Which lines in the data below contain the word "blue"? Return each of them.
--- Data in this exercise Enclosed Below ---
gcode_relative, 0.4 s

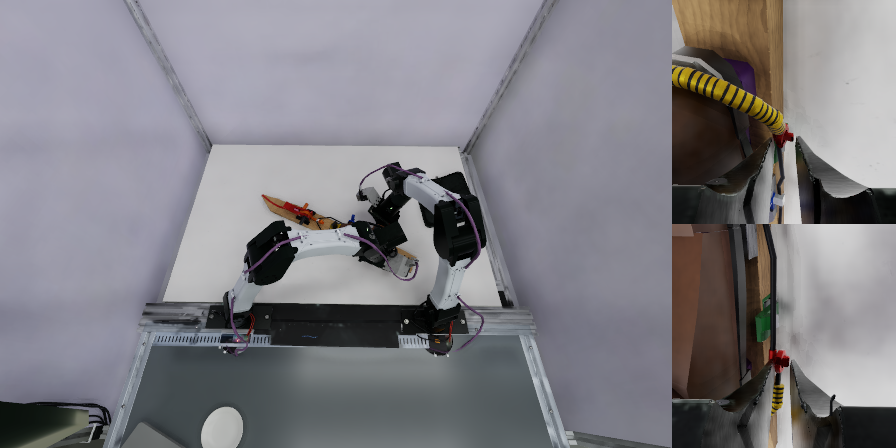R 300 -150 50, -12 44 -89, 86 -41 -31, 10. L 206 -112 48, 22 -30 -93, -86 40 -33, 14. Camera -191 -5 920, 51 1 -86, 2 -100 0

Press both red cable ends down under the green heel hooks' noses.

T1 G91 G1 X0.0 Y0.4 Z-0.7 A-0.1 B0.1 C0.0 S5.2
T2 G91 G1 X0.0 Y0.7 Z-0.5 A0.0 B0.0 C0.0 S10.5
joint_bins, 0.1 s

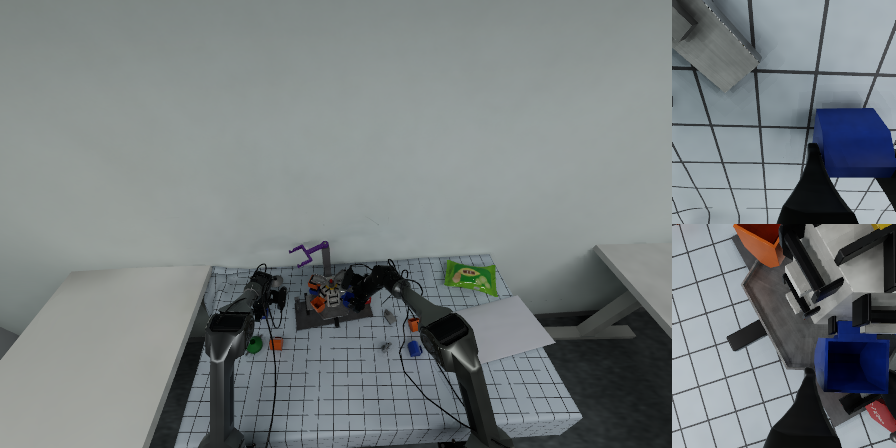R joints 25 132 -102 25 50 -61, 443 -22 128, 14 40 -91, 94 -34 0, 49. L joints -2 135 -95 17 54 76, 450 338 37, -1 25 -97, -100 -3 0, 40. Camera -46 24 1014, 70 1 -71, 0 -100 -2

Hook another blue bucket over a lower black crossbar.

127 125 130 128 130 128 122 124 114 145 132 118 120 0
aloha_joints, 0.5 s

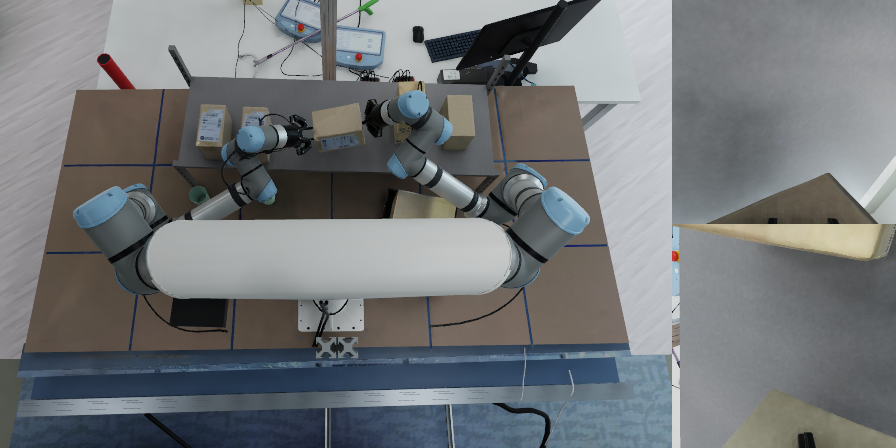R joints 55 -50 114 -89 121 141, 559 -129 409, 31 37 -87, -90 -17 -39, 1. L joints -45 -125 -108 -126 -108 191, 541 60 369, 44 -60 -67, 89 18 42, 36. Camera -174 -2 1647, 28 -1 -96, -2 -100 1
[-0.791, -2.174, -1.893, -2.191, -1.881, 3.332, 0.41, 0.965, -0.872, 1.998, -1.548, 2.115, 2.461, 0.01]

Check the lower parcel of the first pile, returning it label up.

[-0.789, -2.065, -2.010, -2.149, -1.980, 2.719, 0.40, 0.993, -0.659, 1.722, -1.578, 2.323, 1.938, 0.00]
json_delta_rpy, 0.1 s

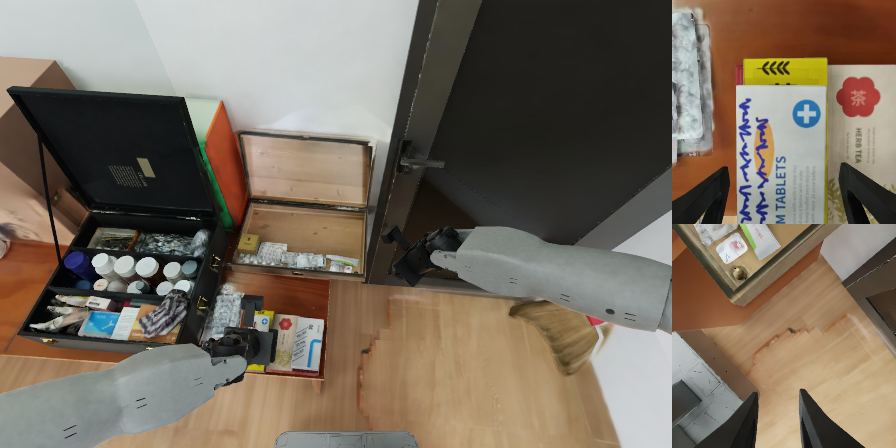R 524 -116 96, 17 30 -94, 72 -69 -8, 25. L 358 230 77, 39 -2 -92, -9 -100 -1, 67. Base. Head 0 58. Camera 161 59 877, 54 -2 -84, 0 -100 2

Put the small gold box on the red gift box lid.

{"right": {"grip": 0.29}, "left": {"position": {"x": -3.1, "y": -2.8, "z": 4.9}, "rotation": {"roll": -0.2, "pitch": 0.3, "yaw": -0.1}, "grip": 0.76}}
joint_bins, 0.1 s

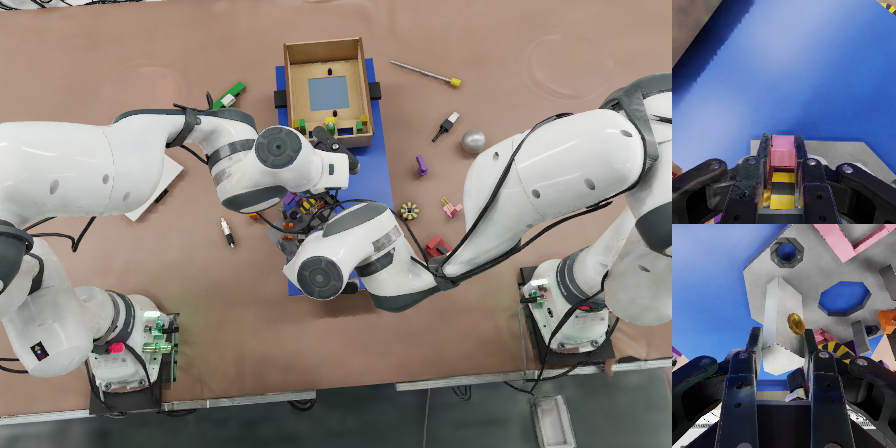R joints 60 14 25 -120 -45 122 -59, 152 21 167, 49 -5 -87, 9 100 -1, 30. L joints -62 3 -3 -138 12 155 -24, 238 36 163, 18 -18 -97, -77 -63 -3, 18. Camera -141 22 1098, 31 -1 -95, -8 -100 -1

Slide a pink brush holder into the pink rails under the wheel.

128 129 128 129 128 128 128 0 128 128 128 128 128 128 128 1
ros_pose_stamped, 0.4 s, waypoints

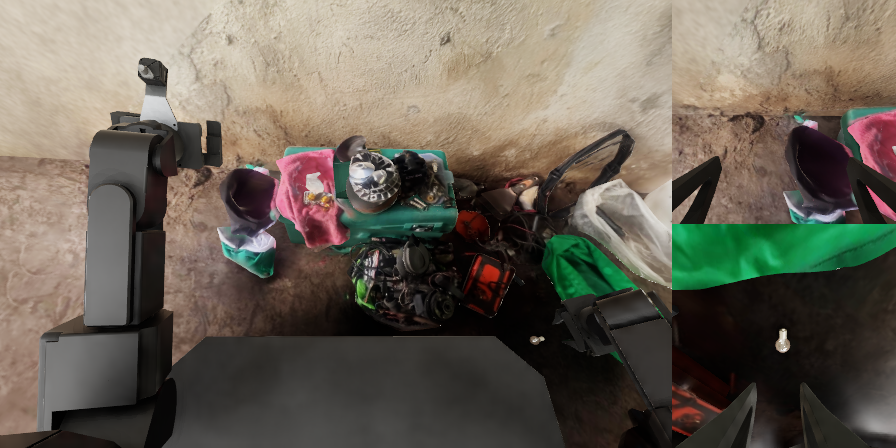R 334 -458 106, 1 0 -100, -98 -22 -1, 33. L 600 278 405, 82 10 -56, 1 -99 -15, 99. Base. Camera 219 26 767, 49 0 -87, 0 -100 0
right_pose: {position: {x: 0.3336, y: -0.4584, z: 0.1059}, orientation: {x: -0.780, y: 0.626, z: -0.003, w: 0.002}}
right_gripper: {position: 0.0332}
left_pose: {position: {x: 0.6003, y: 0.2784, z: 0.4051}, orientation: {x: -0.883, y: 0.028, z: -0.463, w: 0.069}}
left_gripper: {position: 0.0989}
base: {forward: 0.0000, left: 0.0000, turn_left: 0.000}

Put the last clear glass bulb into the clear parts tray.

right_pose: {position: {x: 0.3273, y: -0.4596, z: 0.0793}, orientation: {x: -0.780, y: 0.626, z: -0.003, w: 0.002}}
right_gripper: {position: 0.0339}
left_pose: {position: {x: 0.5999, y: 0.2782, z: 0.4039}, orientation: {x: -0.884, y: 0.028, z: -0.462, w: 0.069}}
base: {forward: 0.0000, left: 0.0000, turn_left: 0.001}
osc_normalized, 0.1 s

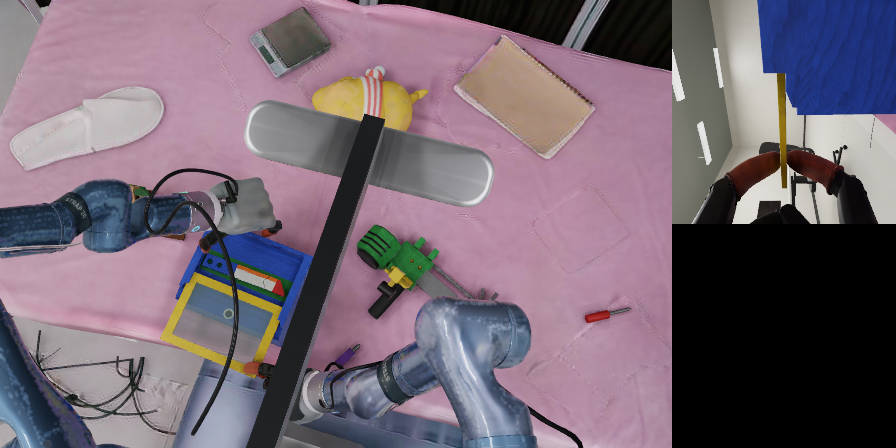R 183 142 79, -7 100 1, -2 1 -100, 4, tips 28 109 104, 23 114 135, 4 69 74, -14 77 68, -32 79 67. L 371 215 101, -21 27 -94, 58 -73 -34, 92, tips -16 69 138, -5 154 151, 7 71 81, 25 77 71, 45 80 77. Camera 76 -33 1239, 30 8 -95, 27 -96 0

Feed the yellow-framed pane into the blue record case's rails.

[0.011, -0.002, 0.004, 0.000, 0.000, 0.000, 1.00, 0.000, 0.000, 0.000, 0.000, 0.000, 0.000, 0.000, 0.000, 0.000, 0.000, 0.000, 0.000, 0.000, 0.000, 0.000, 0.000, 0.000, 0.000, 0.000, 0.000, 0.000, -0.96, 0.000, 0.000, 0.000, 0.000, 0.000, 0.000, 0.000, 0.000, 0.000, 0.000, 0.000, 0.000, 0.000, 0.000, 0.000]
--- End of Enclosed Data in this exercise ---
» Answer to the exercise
Hook another blue bucket over a lower black crossbar.
Feed the yellow-framed pane into the blue record case's rails.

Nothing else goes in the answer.